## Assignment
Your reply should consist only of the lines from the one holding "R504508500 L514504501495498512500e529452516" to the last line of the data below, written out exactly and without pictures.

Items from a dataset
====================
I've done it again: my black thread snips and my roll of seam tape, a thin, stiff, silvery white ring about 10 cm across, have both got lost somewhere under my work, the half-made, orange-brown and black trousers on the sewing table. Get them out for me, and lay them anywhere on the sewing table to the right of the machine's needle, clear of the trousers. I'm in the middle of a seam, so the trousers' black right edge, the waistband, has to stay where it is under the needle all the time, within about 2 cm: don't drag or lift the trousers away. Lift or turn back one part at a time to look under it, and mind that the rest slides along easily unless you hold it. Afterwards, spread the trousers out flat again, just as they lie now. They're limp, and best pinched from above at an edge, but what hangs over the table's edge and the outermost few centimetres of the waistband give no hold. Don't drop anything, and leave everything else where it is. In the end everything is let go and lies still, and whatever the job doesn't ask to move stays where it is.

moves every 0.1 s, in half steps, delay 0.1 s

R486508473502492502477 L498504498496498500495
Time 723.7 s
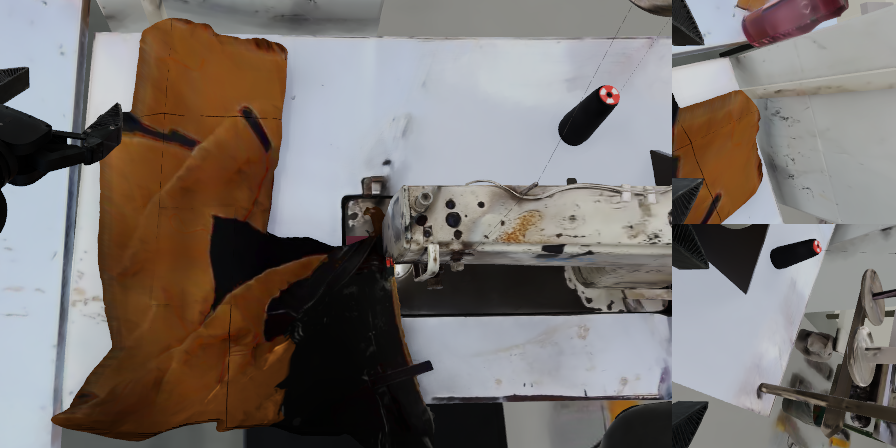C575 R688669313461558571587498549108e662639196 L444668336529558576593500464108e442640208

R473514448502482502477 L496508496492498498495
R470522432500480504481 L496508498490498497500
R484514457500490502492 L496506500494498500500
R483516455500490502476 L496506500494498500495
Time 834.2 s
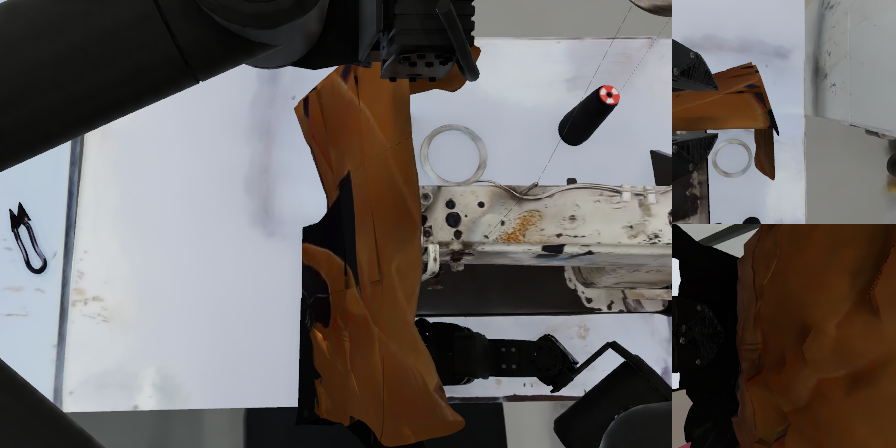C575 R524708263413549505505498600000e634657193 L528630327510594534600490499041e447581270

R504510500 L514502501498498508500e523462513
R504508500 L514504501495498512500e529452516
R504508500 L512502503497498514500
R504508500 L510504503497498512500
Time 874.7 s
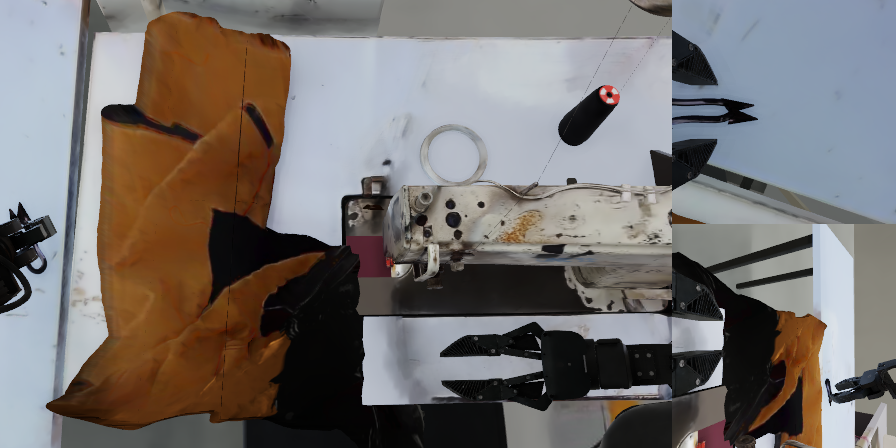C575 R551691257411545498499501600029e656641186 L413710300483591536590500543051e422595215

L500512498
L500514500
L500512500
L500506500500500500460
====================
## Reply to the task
R504508500 L514504501495498512500e529452516
R504508500 L512502503497498514500
R504508500 L510504503497498512500
Time 874.7 s
C575 R551691257411545498499501600029e656641186 L413710300483591536590500543051e422595215

L500512498
L500514500
L500512500
L500506500500500500460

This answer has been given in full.